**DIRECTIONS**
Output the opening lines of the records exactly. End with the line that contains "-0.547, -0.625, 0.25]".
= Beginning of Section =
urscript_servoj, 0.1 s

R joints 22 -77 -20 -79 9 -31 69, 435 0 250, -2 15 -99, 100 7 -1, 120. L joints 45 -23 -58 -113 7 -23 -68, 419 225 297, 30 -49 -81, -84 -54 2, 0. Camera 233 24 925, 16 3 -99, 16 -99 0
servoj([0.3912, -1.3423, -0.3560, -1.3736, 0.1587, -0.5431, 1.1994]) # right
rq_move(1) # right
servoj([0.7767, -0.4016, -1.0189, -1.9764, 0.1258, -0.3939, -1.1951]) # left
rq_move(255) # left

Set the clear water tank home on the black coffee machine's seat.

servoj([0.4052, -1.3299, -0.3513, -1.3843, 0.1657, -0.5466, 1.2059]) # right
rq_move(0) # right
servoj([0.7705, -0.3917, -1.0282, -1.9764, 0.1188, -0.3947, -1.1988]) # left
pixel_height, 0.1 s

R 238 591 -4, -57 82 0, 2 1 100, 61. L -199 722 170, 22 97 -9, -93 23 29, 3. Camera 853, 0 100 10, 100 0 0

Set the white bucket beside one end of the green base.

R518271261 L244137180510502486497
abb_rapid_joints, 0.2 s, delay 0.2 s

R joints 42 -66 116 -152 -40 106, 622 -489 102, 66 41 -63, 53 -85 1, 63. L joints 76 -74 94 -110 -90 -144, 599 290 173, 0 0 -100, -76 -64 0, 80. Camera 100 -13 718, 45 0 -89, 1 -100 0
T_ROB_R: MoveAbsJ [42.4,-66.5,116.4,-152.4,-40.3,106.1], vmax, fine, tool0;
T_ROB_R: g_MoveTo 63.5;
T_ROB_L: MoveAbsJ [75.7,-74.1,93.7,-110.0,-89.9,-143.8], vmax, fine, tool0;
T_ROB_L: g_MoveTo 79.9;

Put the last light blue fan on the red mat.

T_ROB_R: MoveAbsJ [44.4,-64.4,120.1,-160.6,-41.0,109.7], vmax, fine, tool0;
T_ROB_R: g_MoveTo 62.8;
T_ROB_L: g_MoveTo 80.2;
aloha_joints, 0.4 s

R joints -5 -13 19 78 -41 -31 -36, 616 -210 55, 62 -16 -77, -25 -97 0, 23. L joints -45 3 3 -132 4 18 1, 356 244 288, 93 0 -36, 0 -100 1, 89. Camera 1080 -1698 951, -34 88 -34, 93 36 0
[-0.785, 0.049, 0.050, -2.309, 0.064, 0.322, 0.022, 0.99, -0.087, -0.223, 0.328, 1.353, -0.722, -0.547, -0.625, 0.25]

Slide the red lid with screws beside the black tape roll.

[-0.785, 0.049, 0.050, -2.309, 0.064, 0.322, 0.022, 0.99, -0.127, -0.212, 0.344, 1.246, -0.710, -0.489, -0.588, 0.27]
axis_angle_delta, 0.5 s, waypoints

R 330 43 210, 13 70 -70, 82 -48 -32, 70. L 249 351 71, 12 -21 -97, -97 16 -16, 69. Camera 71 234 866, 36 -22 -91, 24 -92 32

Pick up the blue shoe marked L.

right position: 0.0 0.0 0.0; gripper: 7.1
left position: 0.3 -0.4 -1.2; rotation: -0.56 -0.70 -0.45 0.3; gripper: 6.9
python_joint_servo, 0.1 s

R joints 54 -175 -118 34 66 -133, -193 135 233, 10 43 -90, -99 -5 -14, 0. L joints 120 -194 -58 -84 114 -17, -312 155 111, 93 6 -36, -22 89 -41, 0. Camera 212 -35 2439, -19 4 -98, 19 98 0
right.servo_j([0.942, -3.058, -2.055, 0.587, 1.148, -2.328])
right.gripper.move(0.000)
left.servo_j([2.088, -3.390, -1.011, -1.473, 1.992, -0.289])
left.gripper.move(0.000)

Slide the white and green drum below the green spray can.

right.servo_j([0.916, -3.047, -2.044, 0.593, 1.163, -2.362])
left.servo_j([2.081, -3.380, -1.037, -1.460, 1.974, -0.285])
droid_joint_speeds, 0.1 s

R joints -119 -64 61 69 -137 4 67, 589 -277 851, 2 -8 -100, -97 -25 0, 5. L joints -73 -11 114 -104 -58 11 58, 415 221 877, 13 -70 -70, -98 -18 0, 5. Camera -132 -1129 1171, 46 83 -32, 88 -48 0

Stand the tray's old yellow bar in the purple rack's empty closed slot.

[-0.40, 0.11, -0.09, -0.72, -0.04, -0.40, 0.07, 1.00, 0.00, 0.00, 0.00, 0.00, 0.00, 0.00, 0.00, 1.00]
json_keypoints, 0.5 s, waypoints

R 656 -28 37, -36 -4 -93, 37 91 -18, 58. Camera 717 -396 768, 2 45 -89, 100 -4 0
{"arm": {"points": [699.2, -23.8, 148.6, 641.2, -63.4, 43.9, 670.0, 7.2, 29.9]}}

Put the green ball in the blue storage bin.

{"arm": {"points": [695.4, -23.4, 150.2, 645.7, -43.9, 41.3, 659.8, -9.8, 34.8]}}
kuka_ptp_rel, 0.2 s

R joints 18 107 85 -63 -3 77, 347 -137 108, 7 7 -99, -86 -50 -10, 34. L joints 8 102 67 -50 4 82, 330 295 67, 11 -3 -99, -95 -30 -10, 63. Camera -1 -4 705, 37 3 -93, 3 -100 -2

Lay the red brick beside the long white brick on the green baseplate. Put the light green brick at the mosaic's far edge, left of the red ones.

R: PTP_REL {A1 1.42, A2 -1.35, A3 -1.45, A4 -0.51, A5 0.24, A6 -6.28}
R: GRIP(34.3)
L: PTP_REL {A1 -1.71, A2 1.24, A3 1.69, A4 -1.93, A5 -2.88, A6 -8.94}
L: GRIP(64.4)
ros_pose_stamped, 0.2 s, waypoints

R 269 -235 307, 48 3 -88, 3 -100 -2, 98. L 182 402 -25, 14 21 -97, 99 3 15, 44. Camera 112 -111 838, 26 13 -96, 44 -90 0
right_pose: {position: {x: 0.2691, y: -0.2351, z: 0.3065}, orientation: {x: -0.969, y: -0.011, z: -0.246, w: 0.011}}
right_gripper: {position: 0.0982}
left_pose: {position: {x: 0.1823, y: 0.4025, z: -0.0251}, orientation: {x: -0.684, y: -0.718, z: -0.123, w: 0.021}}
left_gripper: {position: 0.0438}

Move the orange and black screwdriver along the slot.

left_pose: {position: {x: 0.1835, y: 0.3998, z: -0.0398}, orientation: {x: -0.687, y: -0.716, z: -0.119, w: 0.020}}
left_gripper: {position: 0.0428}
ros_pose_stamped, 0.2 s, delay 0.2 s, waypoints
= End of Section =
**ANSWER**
urscript_servoj, 0.1 s

R joints 22 -77 -20 -79 9 -31 69, 435 0 250, -2 15 -99, 100 7 -1, 120. L joints 45 -23 -58 -113 7 -23 -68, 419 225 297, 30 -49 -81, -84 -54 2, 0. Camera 233 24 925, 16 3 -99, 16 -99 0
servoj([0.3912, -1.3423, -0.3560, -1.3736, 0.1587, -0.5431, 1.1994]) # right
rq_move(1) # right
servoj([0.7767, -0.4016, -1.0189, -1.9764, 0.1258, -0.3939, -1.1951]) # left
rq_move(255) # left

Set the clear water tank home on the black coffee machine's seat.

servoj([0.4052, -1.3299, -0.3513, -1.3843, 0.1657, -0.5466, 1.2059]) # right
rq_move(0) # right
servoj([0.7705, -0.3917, -1.0282, -1.9764, 0.1188, -0.3947, -1.1988]) # left
pixel_height, 0.1 s

R 238 591 -4, -57 82 0, 2 1 100, 61. L -199 722 170, 22 97 -9, -93 23 29, 3. Camera 853, 0 100 10, 100 0 0

Set the white bucket beside one end of the green base.

R518271261 L244137180510502486497
abb_rapid_joints, 0.2 s, delay 0.2 s

R joints 42 -66 116 -152 -40 106, 622 -489 102, 66 41 -63, 53 -85 1, 63. L joints 76 -74 94 -110 -90 -144, 599 290 173, 0 0 -100, -76 -64 0, 80. Camera 100 -13 718, 45 0 -89, 1 -100 0
T_ROB_R: MoveAbsJ [42.4,-66.5,116.4,-152.4,-40.3,106.1], vmax, fine, tool0;
T_ROB_R: g_MoveTo 63.5;
T_ROB_L: MoveAbsJ [75.7,-74.1,93.7,-110.0,-89.9,-143.8], vmax, fine, tool0;
T_ROB_L: g_MoveTo 79.9;

Put the last light blue fan on the red mat.

T_ROB_R: MoveAbsJ [44.4,-64.4,120.1,-160.6,-41.0,109.7], vmax, fine, tool0;
T_ROB_R: g_MoveTo 62.8;
T_ROB_L: g_MoveTo 80.2;
aloha_joints, 0.4 s

R joints -5 -13 19 78 -41 -31 -36, 616 -210 55, 62 -16 -77, -25 -97 0, 23. L joints -45 3 3 -132 4 18 1, 356 244 288, 93 0 -36, 0 -100 1, 89. Camera 1080 -1698 951, -34 88 -34, 93 36 0
[-0.785, 0.049, 0.050, -2.309, 0.064, 0.322, 0.022, 0.99, -0.087, -0.223, 0.328, 1.353, -0.722, -0.547, -0.625, 0.25]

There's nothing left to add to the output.